Results change with sorting order for IntersectNodes that share the same X&Y? #126

alexisnaveros · 2022-07-13T08:13:24Z

alexisnaveros
Jul 13, 2022

Hi Angus, thanks for the nice library!

I have noticed that when you have multiple IntersectNodes sharing the same X and Y values in your ->intersect_nodes_ list, then the sorted order for these is undefined (sort isn't stable and IntersectListSort() doesn't express a preference), but the results differ depending on the order being picked for these IntersectNodes sharing the same X and Y values.

The output appears significantly different, like a whole contour being absent.

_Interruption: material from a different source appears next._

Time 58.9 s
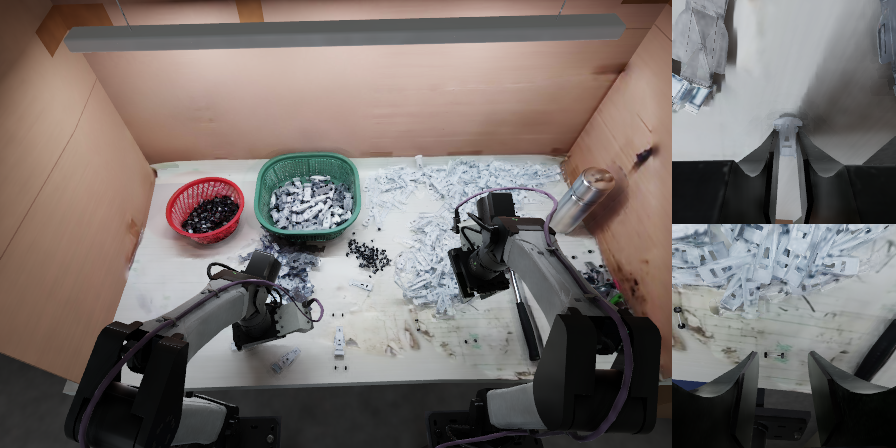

I wonder, could it reflect a deeper problem? Intuitively, if your algorithm doesn't care about the sorting order of intersections sharing the same X and Y, then the result shouldn't change with a different order for these (you can switch between std::sort and std::stable_sort and occasionally catch a difference).

In case you are curious why I would bother with these internal details, I'm rewriting the code in C, as a preamble before seeing if I can reasonably make it SIMD-friendly and malloc-free, for a later port to CUDA (GPUs). If my sorts (radix, merge, etc.) pick a different order than std::sort for IntersectNodes with identical X and Y, then final results differ, and red flags are raised (I use your library as reference implementation, expecting identical results).

If you need more details, I'm basically doing:
#define FACTORMUL (1000)
srand( 3 );
for( i = 0 ; i < 512 ; i++ )
{
x = rand() & 63;
if( !( i & 1 ) )
y = rand() & 63;
input0.push_back( BuildPoint64( x*FACTORMUL, y*FACTORMUL ) );
}
subject.push_back( input0 );
clipper.AddSubject( subject );
clipper.Execute( Clipper2Lib::ClipType::Union, Clipper2Lib::FillRule::Negative, solution, open_paths );

And, for example, Clipper2's final results differ depending if:
std::sort(intersect_nodes_.begin(), intersect_nodes_.end(), IntersectListSort);
or
std::stable_sort(intersect_nodes_.begin(), intersect_nodes_.end(), IntersectListSort);
was called in clipper.engine.cpp

The sample above assumes the Linux glibc's rand() implementation, but I'm sure you can reproduce that easily just by picking a different srand() seed until results change.

Thanks for your time, let me know if I can help with anything!

AngusJohnson · 2022-07-13T08:56:41Z

AngusJohnson
Jul 13, 2022
Maintainer

Hi Alexis.

Firstly, good luck with your C port. Please let me know f you get it working reliably as I may well display a link to it from here.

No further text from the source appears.